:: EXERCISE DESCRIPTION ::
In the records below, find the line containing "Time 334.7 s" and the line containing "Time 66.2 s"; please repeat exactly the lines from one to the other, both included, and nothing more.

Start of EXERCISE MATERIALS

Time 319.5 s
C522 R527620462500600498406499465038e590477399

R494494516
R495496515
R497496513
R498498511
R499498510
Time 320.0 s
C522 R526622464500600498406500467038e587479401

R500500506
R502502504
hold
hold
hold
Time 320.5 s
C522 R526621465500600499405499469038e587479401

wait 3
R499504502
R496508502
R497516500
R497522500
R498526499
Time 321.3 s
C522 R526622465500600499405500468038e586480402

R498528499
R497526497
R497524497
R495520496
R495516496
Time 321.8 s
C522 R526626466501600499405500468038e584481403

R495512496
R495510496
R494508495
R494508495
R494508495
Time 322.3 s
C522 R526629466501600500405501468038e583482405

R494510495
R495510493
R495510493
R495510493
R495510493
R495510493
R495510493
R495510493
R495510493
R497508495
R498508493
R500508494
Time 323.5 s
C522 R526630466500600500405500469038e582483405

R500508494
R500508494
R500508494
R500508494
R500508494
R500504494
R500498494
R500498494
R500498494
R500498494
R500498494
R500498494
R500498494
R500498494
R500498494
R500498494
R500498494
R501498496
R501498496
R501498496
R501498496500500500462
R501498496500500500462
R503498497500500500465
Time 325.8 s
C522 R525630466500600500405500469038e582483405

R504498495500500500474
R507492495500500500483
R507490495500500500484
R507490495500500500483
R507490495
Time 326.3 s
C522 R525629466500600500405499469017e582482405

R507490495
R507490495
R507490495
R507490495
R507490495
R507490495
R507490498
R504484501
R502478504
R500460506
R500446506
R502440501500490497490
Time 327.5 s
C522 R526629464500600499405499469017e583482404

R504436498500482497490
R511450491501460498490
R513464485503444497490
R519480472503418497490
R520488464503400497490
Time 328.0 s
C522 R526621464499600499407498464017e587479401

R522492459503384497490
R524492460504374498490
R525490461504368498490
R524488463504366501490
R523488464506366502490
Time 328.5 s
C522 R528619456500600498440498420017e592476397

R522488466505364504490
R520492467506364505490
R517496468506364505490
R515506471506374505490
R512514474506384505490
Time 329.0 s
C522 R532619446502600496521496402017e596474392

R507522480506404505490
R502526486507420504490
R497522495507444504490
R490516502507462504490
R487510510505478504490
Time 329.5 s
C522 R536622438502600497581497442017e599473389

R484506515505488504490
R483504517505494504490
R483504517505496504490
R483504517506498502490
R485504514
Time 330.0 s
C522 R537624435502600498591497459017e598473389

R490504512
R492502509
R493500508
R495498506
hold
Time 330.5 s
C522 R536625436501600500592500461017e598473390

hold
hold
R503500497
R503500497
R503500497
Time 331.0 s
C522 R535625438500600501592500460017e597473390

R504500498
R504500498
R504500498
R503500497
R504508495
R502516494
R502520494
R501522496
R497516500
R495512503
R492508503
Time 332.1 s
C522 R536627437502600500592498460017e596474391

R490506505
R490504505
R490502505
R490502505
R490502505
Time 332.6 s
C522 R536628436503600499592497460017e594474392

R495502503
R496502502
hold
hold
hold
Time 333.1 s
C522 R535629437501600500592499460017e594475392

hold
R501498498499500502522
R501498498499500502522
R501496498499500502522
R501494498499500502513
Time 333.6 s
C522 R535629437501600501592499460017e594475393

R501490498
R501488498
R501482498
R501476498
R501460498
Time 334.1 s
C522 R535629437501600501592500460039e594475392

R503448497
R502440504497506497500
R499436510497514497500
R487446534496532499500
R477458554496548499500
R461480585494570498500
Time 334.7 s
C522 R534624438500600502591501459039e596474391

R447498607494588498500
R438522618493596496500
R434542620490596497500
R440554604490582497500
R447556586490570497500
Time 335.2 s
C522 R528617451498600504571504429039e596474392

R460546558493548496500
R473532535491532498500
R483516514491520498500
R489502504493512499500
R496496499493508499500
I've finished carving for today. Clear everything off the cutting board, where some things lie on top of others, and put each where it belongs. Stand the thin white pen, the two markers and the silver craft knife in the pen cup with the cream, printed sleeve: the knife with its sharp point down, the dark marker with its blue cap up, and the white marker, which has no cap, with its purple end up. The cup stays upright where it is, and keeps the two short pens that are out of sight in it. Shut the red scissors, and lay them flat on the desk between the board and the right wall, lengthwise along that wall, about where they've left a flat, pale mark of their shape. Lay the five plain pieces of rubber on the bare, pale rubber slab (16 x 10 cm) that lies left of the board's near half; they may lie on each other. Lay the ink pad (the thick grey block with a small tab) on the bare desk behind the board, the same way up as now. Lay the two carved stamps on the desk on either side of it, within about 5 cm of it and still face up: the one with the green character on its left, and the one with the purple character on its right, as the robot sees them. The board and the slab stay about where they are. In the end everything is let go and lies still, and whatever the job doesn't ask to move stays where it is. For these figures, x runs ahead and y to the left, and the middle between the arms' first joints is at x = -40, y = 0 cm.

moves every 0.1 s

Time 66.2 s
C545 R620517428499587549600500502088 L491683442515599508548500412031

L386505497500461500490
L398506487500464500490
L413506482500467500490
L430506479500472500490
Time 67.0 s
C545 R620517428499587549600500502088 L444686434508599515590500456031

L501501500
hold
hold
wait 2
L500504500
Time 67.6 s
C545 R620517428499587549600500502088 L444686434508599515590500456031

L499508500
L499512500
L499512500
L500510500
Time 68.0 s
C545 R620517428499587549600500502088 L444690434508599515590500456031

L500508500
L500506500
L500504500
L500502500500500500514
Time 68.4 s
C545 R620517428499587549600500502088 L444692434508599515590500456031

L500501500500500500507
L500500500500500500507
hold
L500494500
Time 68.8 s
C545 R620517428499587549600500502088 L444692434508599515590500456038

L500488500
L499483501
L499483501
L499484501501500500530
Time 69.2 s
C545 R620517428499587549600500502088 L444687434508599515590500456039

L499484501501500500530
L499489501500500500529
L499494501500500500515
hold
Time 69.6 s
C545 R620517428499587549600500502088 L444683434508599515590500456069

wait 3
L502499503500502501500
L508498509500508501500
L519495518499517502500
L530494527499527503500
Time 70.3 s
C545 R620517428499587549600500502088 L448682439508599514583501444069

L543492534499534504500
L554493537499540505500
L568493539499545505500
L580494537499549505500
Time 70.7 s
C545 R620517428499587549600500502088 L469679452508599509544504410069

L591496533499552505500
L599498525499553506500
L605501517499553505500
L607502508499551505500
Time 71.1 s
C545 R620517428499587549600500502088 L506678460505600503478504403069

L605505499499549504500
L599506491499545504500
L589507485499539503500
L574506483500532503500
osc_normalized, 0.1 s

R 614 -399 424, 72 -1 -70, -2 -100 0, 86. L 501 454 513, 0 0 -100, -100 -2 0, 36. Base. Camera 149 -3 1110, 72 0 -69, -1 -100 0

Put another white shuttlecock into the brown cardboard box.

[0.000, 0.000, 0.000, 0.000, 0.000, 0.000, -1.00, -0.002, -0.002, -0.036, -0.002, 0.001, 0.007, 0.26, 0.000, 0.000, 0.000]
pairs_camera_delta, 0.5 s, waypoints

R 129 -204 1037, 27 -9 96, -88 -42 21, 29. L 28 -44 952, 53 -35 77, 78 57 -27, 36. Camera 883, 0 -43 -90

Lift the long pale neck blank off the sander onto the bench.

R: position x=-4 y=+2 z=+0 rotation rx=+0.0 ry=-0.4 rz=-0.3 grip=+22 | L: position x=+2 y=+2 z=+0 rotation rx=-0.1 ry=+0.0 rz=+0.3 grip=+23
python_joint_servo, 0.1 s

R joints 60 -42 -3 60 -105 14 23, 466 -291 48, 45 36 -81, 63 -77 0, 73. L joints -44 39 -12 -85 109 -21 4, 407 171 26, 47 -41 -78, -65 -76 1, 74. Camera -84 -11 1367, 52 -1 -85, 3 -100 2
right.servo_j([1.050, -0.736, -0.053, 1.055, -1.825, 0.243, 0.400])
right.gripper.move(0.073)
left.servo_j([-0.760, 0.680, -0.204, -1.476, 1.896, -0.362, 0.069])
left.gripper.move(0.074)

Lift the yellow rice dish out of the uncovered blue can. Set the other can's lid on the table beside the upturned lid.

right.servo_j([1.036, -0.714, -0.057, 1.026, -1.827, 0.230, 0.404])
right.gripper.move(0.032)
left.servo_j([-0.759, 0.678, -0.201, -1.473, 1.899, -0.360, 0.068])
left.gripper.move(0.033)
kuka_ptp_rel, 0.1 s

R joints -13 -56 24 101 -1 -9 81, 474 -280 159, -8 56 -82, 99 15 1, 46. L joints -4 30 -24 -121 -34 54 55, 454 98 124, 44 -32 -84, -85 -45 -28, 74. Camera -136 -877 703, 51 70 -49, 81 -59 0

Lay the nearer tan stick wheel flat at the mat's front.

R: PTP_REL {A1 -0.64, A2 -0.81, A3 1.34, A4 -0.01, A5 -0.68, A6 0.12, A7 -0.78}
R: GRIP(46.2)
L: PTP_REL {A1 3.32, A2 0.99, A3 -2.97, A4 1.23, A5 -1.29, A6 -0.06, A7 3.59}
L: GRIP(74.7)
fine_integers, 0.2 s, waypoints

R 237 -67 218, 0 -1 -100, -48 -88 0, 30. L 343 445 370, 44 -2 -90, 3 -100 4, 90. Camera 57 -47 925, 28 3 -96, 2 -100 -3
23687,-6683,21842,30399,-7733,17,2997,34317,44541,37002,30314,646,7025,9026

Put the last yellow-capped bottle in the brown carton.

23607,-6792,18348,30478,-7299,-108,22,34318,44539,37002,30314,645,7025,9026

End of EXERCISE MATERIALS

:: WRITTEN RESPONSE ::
Time 334.7 s
C522 R534624438500600502591501459039e596474391

R447498607494588498500
R438522618493596496500
R434542620490596497500
R440554604490582497500
R447556586490570497500
Time 335.2 s
C522 R528617451498600504571504429039e596474392

R460546558493548496500
R473532535491532498500
R483516514491520498500
R489502504493512499500
R496496499493508499500
I've finished carving for today. Clear everything off the cutting board, where some things lie on top of others, and put each where it belongs. Stand the thin white pen, the two markers and the silver craft knife in the pen cup with the cream, printed sleeve: the knife with its sharp point down, the dark marker with its blue cap up, and the white marker, which has no cap, with its purple end up. The cup stays upright where it is, and keeps the two short pens that are out of sight in it. Shut the red scissors, and lay them flat on the desk between the board and the right wall, lengthwise along that wall, about where they've left a flat, pale mark of their shape. Lay the five plain pieces of rubber on the bare, pale rubber slab (16 x 10 cm) that lies left of the board's near half; they may lie on each other. Lay the ink pad (the thick grey block with a small tab) on the bare desk behind the board, the same way up as now. Lay the two carved stamps on the desk on either side of it, within about 5 cm of it and still face up: the one with the green character on its left, and the one with the purple character on its right, as the robot sees them. The board and the slab stay about where they are. In the end everything is let go and lies still, and whatever the job doesn't ask to move stays where it is. For these figures, x runs ahead and y to the left, and the middle between the arms' first joints is at x = -40, y = 0 cm.

moves every 0.1 s

Time 66.2 s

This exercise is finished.